The United States led the external supply of fruits and vegetables to Mexico in 2021, with exports of 1,661 million dollars, according to data from the Department of Agriculture (USDA).

In particular, last year, fresh fruit exports from the United States were 748.3 million dollars, this is 37.2% more than in 2020.

At the same time, US sales of processed fruits were estimated at 196.3 million dollars, a growth of 26.1% year-on-year.

Thus, both US exports of fresh fruit and processed fruit reached a record in 2021.

On the vegetables side, US shipments to the Mexican market increased 3.2% in the case of fresh vegetables (233.7 million dollars) and 38.5% in the case of processed vegetables (482.5 million).

The record trade in processed vegetables was driven by increases in the quantity and value of frozen potato products ($261 million), reflecting a reopening of the Hotels, Restaurants and Institutional Services sector after a challenging 2020.

For its part, strong apple exports from the United States ($349 million) boosted growth in the fresh fruit sector.

Meanwhile, orange and mandarin exports ($29 million) were boosted by high demand for products containing vitamin C during the Covid-19 pandemic.

Fruits and vegetables

Small but mighty US cherry exports ($16 million) to Mexico are up an impressive 235% since 2020.
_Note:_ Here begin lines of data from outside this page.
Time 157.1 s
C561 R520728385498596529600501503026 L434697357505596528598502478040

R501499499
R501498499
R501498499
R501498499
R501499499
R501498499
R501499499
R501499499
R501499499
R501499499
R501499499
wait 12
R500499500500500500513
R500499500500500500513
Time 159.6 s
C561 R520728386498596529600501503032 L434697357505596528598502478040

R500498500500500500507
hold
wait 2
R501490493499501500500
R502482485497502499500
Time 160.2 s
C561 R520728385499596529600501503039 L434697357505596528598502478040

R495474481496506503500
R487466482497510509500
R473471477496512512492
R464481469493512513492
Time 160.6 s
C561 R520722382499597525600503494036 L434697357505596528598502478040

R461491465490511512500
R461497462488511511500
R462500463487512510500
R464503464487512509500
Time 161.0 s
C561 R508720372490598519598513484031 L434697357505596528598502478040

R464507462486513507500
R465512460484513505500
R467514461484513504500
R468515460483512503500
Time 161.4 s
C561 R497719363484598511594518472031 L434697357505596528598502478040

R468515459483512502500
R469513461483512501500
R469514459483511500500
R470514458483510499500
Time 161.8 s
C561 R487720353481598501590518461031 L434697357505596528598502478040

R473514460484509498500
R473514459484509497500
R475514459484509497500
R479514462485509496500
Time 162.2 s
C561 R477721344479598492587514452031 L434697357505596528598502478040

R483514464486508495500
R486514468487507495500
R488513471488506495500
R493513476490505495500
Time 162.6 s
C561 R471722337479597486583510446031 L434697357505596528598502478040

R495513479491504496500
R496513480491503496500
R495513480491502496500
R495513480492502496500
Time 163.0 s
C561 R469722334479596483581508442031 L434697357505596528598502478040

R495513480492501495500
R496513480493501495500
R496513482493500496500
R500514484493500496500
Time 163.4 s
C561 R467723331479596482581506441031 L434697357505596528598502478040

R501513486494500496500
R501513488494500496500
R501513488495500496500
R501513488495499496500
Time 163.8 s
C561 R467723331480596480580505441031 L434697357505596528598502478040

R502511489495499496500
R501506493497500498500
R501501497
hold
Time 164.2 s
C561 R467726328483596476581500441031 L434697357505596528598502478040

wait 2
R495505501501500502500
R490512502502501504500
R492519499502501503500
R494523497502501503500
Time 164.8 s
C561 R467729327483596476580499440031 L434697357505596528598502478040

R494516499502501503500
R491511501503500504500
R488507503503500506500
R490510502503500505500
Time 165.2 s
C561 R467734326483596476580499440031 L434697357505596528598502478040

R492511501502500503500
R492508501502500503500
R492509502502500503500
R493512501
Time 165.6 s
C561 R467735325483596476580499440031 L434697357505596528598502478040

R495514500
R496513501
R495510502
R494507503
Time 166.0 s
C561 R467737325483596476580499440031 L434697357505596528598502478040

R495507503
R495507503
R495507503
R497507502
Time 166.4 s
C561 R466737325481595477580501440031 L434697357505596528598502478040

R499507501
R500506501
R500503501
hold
In addition to the ongoing coronavirus pandemic, extreme heat and dry weather reduced production of several key crops in the United States in 2021.

Extreme heat negatively affected crop yields of potatoes, tomatoes, and legumes, while scarcity of irrigation water (particularly in California) caused growers to reduce acreage for crops such as processing tomatoes.

According to the USDA, the supply chain issues affecting parts of agriculture and the rest of the economy in 2021 were not as severe for fresh vegetables.

The supply of fresh vegetables was hampered at times by a shortage of trucks and/or drivers, the availability of labor in the field and at the packinghouse, and problems obtaining pallets and packing materials.

With vegetable imports and exports largely focused on North American markets, bottlenecks at ports have been less of an issue with most delays stemming from trucking issues or cargo delays. of railway tracks.